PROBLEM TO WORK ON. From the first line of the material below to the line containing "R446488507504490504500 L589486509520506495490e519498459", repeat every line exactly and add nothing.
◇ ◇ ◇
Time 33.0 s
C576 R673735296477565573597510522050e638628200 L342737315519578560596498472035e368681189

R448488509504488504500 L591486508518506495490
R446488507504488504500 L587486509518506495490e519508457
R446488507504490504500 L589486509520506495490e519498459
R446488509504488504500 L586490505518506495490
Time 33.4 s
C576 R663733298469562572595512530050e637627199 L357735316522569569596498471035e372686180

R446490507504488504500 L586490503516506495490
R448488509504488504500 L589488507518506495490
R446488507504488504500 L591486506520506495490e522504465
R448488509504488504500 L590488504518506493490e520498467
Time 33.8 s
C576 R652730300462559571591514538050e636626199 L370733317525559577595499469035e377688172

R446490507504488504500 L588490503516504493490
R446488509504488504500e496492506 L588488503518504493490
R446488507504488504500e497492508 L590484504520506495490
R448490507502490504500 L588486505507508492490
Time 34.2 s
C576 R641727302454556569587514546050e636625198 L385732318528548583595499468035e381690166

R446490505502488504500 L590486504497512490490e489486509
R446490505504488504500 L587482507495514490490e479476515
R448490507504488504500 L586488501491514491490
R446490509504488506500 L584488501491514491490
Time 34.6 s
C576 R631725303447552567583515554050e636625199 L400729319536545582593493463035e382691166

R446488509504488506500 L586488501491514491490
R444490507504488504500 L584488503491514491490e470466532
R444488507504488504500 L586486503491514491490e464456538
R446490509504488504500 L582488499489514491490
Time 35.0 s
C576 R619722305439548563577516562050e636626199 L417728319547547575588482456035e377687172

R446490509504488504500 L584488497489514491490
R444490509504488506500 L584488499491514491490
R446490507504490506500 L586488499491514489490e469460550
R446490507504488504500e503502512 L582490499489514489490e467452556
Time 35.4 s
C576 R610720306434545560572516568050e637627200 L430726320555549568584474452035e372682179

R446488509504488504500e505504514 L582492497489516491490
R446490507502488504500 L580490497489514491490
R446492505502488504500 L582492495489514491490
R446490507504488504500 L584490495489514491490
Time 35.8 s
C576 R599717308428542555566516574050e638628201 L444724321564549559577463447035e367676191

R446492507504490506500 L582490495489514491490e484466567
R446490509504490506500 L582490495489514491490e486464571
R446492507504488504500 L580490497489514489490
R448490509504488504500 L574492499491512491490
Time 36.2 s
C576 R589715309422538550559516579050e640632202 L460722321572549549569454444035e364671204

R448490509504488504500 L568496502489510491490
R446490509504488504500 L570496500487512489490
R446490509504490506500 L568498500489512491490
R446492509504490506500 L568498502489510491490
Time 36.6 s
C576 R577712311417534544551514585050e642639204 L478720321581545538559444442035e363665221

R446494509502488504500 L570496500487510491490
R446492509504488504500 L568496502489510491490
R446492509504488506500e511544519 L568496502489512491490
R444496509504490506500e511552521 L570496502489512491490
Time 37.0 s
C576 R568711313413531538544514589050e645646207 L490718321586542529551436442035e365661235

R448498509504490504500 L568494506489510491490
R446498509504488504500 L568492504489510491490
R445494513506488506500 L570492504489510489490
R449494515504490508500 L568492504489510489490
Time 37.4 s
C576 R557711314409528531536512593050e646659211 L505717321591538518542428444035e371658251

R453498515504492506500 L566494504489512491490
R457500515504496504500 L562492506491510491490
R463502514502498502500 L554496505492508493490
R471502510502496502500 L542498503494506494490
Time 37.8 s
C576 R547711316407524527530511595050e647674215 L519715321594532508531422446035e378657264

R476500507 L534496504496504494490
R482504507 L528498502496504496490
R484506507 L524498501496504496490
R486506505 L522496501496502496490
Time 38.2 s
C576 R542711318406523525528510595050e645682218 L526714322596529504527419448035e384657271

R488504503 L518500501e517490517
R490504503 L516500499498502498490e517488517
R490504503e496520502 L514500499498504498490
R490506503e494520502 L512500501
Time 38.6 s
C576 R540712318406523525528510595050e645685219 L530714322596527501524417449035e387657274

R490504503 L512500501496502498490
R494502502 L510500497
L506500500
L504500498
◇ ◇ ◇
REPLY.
Time 33.0 s
C576 R673735296477565573597510522050e638628200 L342737315519578560596498472035e368681189

R448488509504488504500 L591486508518506495490
R446488507504488504500 L587486509518506495490e519508457
R446488507504490504500 L589486509520506495490e519498459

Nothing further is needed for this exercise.